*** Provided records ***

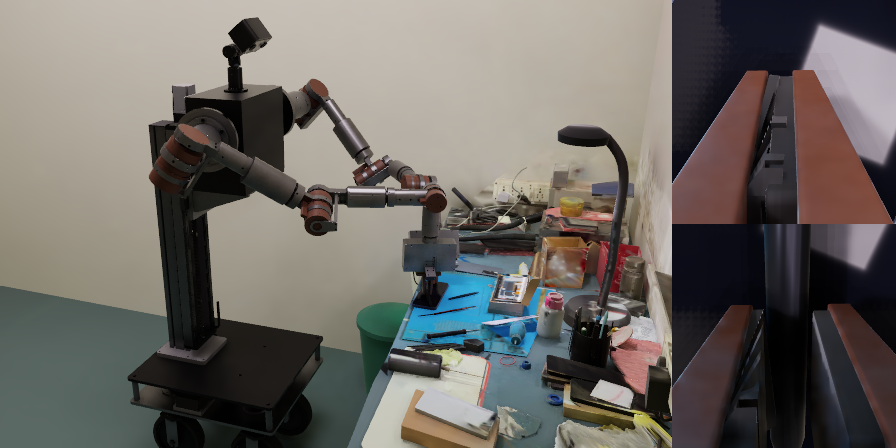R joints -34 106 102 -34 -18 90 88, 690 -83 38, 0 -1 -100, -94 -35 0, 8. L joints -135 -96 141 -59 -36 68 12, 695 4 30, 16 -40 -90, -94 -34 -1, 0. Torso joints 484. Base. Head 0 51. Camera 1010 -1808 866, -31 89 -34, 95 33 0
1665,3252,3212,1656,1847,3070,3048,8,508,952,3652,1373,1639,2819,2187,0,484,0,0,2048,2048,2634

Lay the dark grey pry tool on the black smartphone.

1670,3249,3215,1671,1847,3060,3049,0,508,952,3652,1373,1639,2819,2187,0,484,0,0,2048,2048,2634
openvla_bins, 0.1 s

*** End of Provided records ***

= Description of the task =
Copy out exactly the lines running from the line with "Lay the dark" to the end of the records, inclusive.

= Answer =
Lay the dark grey pry tool on the black smartphone.

1670,3249,3215,1671,1847,3060,3049,0,508,952,3652,1373,1639,2819,2187,0,484,0,0,2048,2048,2634
openvla_bins, 0.1 s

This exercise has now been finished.